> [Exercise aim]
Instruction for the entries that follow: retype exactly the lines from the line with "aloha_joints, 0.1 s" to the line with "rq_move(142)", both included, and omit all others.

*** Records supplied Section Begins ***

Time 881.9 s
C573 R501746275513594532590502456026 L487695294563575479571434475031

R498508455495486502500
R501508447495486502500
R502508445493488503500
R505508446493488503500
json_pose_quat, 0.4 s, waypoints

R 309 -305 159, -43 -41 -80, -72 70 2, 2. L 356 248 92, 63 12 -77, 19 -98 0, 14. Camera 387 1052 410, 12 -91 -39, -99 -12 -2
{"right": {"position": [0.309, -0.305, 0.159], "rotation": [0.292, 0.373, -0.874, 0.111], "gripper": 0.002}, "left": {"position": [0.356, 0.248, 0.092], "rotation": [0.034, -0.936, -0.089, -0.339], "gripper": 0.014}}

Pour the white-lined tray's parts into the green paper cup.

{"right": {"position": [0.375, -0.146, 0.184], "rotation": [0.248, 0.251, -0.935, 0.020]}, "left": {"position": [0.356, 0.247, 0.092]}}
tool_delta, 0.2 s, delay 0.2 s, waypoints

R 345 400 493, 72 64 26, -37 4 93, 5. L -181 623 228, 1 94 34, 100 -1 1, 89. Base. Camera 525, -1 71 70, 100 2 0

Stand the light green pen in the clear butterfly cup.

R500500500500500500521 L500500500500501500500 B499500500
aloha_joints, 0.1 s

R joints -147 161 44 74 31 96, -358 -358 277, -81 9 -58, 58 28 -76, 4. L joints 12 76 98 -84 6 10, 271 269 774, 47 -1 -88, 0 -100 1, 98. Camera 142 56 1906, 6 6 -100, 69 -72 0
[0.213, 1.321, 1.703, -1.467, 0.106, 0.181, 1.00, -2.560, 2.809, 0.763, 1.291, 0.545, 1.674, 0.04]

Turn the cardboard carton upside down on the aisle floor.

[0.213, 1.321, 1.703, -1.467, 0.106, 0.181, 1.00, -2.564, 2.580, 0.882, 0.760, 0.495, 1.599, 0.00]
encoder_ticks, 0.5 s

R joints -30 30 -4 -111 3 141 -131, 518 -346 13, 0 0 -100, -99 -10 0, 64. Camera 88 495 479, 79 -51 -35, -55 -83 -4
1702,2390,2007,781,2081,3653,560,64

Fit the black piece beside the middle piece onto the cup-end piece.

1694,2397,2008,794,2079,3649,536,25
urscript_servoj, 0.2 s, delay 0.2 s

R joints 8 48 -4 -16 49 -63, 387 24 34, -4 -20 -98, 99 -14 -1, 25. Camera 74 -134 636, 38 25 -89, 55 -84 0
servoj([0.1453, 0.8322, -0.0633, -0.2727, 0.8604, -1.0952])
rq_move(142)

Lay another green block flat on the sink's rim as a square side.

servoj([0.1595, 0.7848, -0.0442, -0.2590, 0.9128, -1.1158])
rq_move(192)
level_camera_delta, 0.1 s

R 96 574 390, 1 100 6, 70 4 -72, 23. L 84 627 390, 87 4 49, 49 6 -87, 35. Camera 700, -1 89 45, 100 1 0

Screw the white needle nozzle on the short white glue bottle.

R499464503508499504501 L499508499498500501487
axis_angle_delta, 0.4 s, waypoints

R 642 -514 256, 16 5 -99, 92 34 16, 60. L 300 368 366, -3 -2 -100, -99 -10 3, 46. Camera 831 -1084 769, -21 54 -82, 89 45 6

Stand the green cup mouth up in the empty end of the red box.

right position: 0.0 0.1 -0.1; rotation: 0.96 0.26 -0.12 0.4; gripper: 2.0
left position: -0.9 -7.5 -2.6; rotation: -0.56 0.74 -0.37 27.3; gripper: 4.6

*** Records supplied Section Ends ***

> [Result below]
aloha_joints, 0.1 s

R joints -147 161 44 74 31 96, -358 -358 277, -81 9 -58, 58 28 -76, 4. L joints 12 76 98 -84 6 10, 271 269 774, 47 -1 -88, 0 -100 1, 98. Camera 142 56 1906, 6 6 -100, 69 -72 0
[0.213, 1.321, 1.703, -1.467, 0.106, 0.181, 1.00, -2.560, 2.809, 0.763, 1.291, 0.545, 1.674, 0.04]

Turn the cardboard carton upside down on the aisle floor.

[0.213, 1.321, 1.703, -1.467, 0.106, 0.181, 1.00, -2.564, 2.580, 0.882, 0.760, 0.495, 1.599, 0.00]
encoder_ticks, 0.5 s

R joints -30 30 -4 -111 3 141 -131, 518 -346 13, 0 0 -100, -99 -10 0, 64. Camera 88 495 479, 79 -51 -35, -55 -83 -4
1702,2390,2007,781,2081,3653,560,64

Fit the black piece beside the middle piece onto the cup-end piece.

1694,2397,2008,794,2079,3649,536,25
urscript_servoj, 0.2 s, delay 0.2 s

R joints 8 48 -4 -16 49 -63, 387 24 34, -4 -20 -98, 99 -14 -1, 25. Camera 74 -134 636, 38 25 -89, 55 -84 0
servoj([0.1453, 0.8322, -0.0633, -0.2727, 0.8604, -1.0952])
rq_move(142)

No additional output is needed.